How Was Crater Lake Formed?

By Nathaniel Whelan on August 10 2020 in Geography

Sunrise at Crater Lake National Park, Oregon. The lake was formed due to volcanic activity. Image credit: Theerapat Chawannakul/Shutterstock.com
Sunrise at Crater Lake National Park, Oregon. The lake was formed due to volcanic activity. Image credit: Theerapat Chawannakul/Shutterstock.com
  • After a violent eruption, the inner magma chamber of an ancient volcano collapsed in on itself, creating a deep caldera in modern-day Oregon.
  • Experts estimate that it took approximately 250 years for the caldera to fill to its present-day amount of five trillion gallons of water, ultimately creating Crater Lake as we know it today.
  • The ancient Makalak people attributed the collapse of the volcano to a mighty battle between the sky and mountain spirits.

Crater Lake is located in the western state of Oregon. Perhaps unsurprisingly, it is the main attraction of Crater Lake National Park which sees on average 500,000 tourists every year for such activities as hiking, fishing, and in the winter months, skiing and snowshoeing. However, this serene, picturesque landscape is the result of violent geological activity. The following article explores in detail the amazing process of how the iconic Crater Lake was formed.

The Formation Of Mount Mazama

Mount Mazama began to form approximately 400,000 years ago due to a series of volcanic eruptions. At its peak, the mountain stood as high as 12,000 feet (3,658 meters) above sea level. It is part of the Cascade Arc, a collection of volcanoes that stretches across 700 miles from southern British Columbia in Canada to northern California in the United States.

The Formation Of The Caldera

Crater Lake from space. Image credit: Planet Labs, Inc./Wikimedia.org

Despite its name, Crater Lake is not a crater, but a caldera.

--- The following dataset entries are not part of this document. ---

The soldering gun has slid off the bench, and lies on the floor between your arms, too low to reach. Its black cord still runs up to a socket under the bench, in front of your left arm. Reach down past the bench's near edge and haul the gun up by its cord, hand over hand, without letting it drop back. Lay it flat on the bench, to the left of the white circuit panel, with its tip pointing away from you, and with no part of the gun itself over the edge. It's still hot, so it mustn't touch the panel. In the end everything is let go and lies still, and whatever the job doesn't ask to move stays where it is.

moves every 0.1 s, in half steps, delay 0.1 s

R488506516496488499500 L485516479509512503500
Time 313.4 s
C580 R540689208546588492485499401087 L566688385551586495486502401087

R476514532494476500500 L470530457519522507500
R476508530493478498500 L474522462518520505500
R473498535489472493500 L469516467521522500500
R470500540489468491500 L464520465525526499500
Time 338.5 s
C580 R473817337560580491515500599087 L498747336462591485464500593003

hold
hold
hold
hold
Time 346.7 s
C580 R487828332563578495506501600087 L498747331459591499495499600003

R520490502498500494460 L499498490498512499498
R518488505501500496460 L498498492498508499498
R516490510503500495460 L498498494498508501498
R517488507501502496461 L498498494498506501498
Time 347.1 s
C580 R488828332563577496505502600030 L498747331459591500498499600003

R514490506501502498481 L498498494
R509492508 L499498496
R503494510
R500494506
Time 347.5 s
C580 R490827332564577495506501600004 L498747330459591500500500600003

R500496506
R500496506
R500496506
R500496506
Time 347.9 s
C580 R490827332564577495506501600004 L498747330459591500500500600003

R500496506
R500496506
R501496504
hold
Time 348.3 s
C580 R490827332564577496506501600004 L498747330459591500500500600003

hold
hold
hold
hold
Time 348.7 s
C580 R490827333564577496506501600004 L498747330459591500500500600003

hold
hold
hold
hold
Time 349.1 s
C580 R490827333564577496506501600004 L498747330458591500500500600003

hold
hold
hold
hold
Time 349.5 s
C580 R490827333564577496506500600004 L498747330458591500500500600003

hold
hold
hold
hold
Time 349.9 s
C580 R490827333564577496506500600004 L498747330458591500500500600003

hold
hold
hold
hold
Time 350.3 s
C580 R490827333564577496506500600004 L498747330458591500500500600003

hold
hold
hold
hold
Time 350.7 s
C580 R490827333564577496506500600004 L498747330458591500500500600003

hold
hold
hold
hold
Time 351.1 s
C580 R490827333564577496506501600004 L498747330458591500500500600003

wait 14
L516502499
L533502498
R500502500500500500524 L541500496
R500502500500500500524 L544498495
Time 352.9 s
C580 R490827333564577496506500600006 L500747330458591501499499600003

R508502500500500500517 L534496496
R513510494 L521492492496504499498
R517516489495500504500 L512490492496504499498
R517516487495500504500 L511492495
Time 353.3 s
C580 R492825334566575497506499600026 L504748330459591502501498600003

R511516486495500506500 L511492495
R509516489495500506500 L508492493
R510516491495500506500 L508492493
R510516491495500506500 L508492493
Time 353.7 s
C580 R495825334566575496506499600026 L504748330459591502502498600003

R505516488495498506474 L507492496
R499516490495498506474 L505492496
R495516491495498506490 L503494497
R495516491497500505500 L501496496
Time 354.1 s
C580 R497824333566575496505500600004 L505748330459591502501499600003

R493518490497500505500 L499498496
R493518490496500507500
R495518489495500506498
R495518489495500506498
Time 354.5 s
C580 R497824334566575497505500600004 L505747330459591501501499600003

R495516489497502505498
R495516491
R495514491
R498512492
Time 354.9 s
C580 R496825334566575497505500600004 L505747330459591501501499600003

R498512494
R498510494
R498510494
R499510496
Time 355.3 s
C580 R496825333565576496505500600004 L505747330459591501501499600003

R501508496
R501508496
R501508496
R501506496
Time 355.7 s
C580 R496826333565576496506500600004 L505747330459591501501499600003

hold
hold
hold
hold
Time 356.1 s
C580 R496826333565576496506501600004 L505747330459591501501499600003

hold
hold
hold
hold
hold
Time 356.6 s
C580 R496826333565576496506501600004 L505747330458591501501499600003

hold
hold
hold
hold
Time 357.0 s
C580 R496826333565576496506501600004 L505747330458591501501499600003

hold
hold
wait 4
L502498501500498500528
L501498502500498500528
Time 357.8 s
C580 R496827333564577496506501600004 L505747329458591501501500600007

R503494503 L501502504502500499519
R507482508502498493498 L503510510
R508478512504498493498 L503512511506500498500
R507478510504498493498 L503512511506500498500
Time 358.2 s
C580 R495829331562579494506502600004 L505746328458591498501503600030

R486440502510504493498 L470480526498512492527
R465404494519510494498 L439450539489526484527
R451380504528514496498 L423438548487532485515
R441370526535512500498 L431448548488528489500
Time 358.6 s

Both are formed as a result of volcanic activity; however, the former is created by an outward explosion of rock and other materials, while the latter is a deep basin formed by the inward collapse of the magma chamber. In the case of Mount Mazama, this cavity was located roughly three miles below the earth’s surface.  

Approximately 7,770 years ago, it erupted in spectacular fashion and out of the volcano spewed twelve cubic miles of lava. Ash and pumice—or volcanic rock—obliterated the surrounding region, reaching as far as the Canadian province of Alberta. Rare particles from the explosion have even been found frozen in ancient ice from Greenland. 

During the eruption, so much magma was expelled from the inner chamber that the volcano lost its structural integrity. Without any support, the walls collapsed into the empty void to form a caldera measuring roughly five miles from north to south and six miles east to west.

Even though it took hundreds of thousands of years for the volcano to form, geologists assume that it only took a few hours—days at most—for it to collapse. It is considered one of the largest recorded volcanic eruptions in recent history, and although the remains have been dormant for the last five thousands years, professionals are confident that it will at some point become active again.

How Was Crater Lake Formed?

Crater Lake Oregon. Image credit: Beth Wertz/Shutterstock.com

Today, this caldera is known as Crater Lake and is famous for its striking blue hue and clear, mirrorlike quality. It is the deepest lake in the United States, measuring 1,949 feet (594 meters), also making it the ninth deepest lake in the entire world.

Because no other water source travels into the lake, it filled over time as a result of rain and snowfall. Experts estimate that it took approximately 250 years for the caldera to fill to its present-day amount of five trillion gallons of water. Evaporation and seepage keep its level balanced.

A Local Legend On Crater Lake Formation

For the ancient Makalak people, who lived thousands of years ago, the mountain was an important symbol with religious significance. One legend explains that Skell, the spirit of the sky, and Llao, the spirit of the mountain, were engaged in a mighty battle. When Skell emerged victorious, Mount Mazama collapsed inward in defeat. Following its destruction, the Makalak people mourned the loss of Llao. Today, the Klamath people honor their ancestors by sharing accounts of the volcano’s eruption and the battle between sky and mountain.